Have you ever been stereotyped? Yes, I imagine you have… Now a tougher question: have you ever stereotyped a stranger? We hate to admit it, but most of us (if not all of us) have. Being judged hurts and judging others hurts ourselves. Stereotyping isn’t always a bad thing, but quite often we stereotype someone, label them and then judge them.
Stereotypes integrate into our daily interactions; sometimes we don’t realize we are doing it. When we create this divide between ourselves and others, we build a barrier that keeps us from connecting with each other. It’s time to get smart about the way we think of other people. It’s time to be a little kinder and more understanding of each other and all of our differences.
There are lots of ways that we categorize, stereotype and judge each other. Unfortunately, it’s common to pass judgement based on someone’s perceived income/social class, race, ethnicity, religion, sexual orientation, ability…the list is endless. The truth is underneath all of our differences: we have beating hearts, unique minds and fascinating life stories. The first few times I met my now best friend I thought she was a spoiled brat and she thought I was a flaky hippy. Once we got to know each other beyond appearance and small talk, we became fast friends and still love each other six years later!
So let’s work together to create a culture where we judge less and care more. Set a few goals to help yourself judge less and love more. Below is what I’m going to do in order to stereotype less; feel free to try them yourself!
- Make a list. When you catch yourself judging someone, write it down! I started this recently and I’m not proud of my list, but recognizing when I stereotype will help me think differently in the future.
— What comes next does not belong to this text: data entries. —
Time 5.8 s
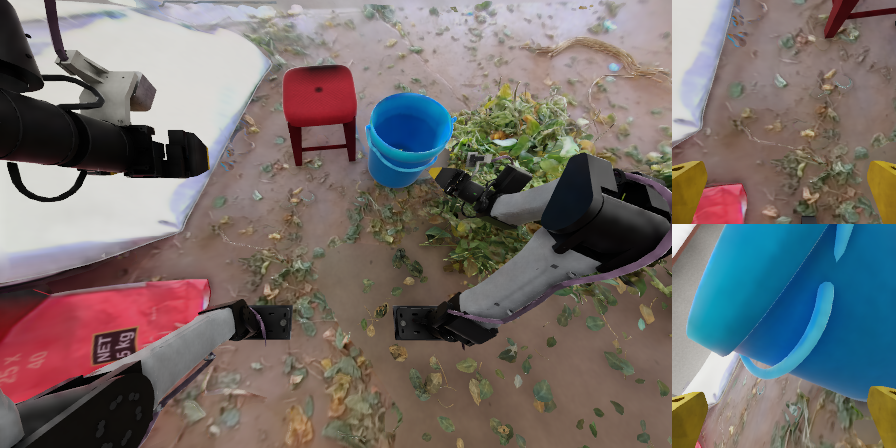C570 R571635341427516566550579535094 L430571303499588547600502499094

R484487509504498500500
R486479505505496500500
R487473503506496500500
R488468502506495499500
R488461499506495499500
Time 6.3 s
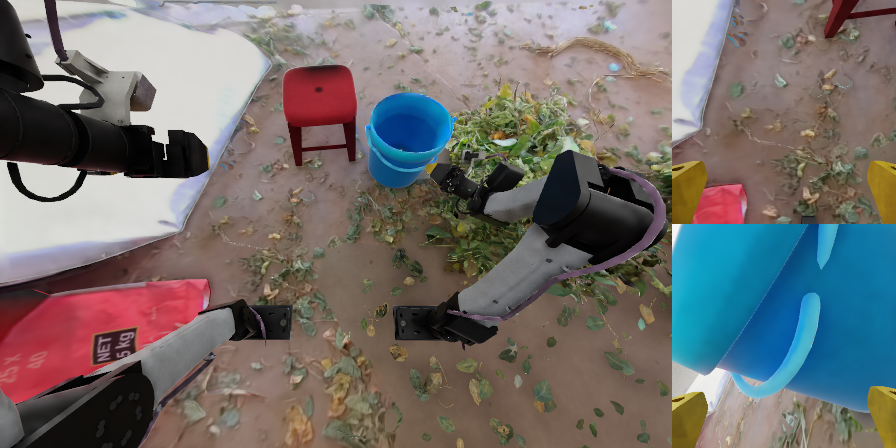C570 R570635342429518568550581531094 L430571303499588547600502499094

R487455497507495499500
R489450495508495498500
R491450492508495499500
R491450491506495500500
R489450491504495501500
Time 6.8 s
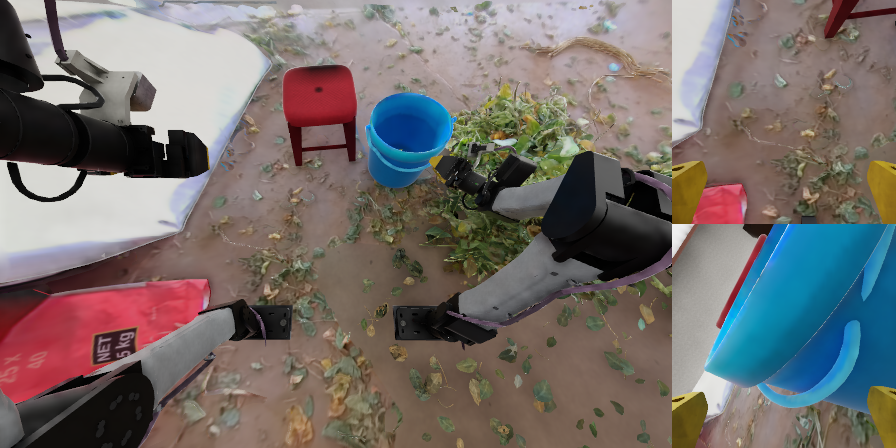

- Be brave and connect. As long as you’re in a safe environment, feel free to interact with a stranger. Talking and connecting with each other is so important. Challenge yourself; talk to someone you catch yourself stereotyping. Ask them how their day is, comment on the weather. It doesn’t matter what you say; what is important is that you reach out and treat a stranger with kindness.
- Create new stereotypes/judgements. When you find yourself stereotyping, for example when you think, “I bet they’re a horrible driver,” build a positive thought in your mind instead. For example, think to yourself, “I bet they are a wonderful parent” or “They look like a joyful person.”
These goals may seem silly, but they can really help raise your own awareness about when you’re stereotyping, who you are stereotyping and then allowing yourself be brave and be kind. Let’s get smart about how we see other people and create new ways of thinking about and interacting with others.